Know as “the great Giotto”, Giotto di Bondone was the leading artist at the start of Italy’s Renaissance and the Florentine School of painting. According to Giorgio Vasari (1511 – 1574), who dedicated a chapter to the painter in his The Lives of the Artists, Giotto was the tipping point of Italian art from the Byzantine style, into the Renaissance. It is said that that last great painter of the Byzantine era, Cimabue (1240 – 1302), discovered a young Giotto in his rawest form. As written by Vasari:
“One day Cimabue was going about his business between Florence and Vespignano, and he came upon Giotto who, while his sheep were grazing, was sketching one of them in a lifelike way with a slightly pointed rock upon a smooth and polished stone without having learned how to draw it from anyone other than Nature. This caused Cimabue to stop in amazement…”

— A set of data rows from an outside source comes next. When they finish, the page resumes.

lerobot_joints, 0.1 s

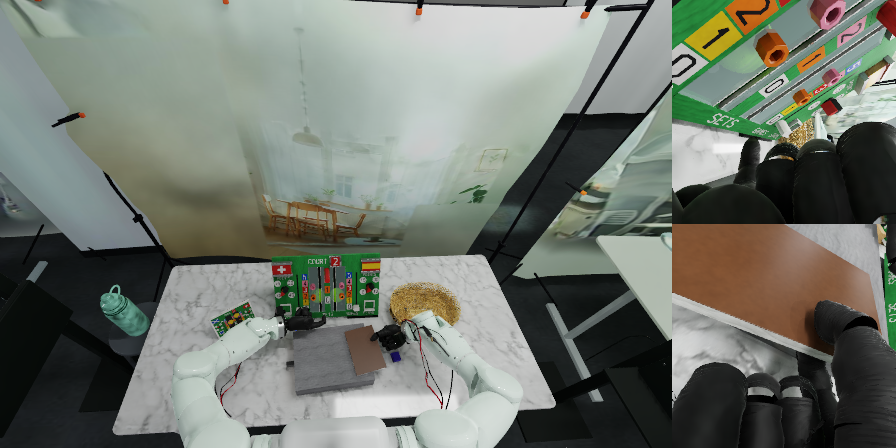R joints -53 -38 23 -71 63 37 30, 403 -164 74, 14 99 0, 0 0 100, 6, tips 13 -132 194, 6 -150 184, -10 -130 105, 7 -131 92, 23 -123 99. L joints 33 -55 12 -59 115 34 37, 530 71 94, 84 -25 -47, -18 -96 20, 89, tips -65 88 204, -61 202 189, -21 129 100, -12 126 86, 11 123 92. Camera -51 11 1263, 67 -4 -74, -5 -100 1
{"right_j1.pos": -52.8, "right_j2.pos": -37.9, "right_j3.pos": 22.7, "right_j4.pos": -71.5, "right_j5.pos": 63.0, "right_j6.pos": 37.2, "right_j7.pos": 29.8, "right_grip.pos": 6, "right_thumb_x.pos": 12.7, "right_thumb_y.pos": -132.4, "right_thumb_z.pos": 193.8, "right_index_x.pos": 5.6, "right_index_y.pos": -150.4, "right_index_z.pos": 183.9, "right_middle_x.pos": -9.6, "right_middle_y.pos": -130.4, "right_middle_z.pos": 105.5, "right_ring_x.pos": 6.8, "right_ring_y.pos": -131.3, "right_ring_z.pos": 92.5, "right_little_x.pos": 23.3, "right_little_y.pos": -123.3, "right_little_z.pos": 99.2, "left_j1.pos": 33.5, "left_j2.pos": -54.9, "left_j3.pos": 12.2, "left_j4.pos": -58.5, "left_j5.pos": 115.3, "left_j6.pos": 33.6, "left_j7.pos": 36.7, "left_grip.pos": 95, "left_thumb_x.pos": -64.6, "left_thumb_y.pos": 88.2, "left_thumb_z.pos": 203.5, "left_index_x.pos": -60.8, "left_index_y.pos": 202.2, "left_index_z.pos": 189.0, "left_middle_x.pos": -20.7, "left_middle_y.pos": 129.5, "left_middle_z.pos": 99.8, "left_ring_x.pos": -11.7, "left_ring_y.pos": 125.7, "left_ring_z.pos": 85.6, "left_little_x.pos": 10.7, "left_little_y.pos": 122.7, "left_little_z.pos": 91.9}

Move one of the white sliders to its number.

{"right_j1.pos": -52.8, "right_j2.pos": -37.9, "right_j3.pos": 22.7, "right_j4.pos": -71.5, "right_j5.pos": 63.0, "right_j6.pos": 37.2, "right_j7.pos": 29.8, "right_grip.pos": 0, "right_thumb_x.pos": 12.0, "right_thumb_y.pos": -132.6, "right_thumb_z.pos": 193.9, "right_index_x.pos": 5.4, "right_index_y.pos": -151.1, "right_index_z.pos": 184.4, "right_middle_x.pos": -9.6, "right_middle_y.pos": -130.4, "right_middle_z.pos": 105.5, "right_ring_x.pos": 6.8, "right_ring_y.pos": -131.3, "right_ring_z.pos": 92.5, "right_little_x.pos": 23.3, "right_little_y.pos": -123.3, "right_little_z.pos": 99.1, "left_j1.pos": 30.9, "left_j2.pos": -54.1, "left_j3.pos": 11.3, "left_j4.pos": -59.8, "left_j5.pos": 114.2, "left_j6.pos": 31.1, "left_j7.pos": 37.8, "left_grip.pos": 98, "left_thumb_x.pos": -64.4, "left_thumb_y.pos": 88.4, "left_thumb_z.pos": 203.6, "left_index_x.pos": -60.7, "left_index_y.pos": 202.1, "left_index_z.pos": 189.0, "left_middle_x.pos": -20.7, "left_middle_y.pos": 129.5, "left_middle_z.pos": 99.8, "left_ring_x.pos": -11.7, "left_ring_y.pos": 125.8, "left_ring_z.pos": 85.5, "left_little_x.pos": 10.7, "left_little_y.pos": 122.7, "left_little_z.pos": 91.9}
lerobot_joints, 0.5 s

It is from here that Cimabue brought Giotto into the bustling activity of the art world in Florence, where he excelled beyond measure of the time. How much of this story is true, is open for debate, but it is true that Giotto apprenticed in Cimabue’s studio in Florence. Vasari’s other account of Cimabue and Giotto tells of the young artist painting a fly so life-like that Cimabue continually tried to brush it off the canvas.
He also travelled with Cimabue to Rome and there may be several works that Giotto contributed to in Cimabue’s commissions. His earliest individual works include a fresco of the Annunciation and his quite large Crucifix, painted for the Santa Maria Novella in Florence. Giotto also painted in Rome from 1297 – 1300 and created his Badia Polyptych for the high altar of the Badia in Florence, which now hangs in the Uffizi Gallery.
Giotto’s masterpiece is often considered the fresco cycles he painted for the Scrovegni Chapel or Arena Chapel in Padua, with depictions of salvation seen in the Life of Christ and the Life of the Virgin and also a Last Judgment piece. The combined works, completed in the course of up to 7 years, have become known as a defining early masterwork of the Renaissance, going on to influence many artists in Florence and beyond.
Giotto painted other works in Padua, as well as in Assisi, and traveled back and forth between Rome and Florence. These made up most of his later works, including his Madonna altarpiece in the Church of Ognissanti in Florence, from around 1310. The piece, now in the Uffizi Gallery, finds its display in comparison to Cimabue’s Santa Trinita Madonna and Duccio’s (1255 – 1260) famous masterpiece, the Rucellai Madonna. Receiving a great number of religious commissions in Rome, Giotto also traveled to work in Bologna and Milan. The artist was also an accomplished architect, appointed to work on the Basilica di Santa Maria del Fiore, (The Duomo of Florence).
Dante (1265 – 1321) praised Giotto in the Divine Comedy, saying, “Once Cimabue thought to hold the field as painter; Giotto now is all the rage, dimming the luster of the other’s fame.”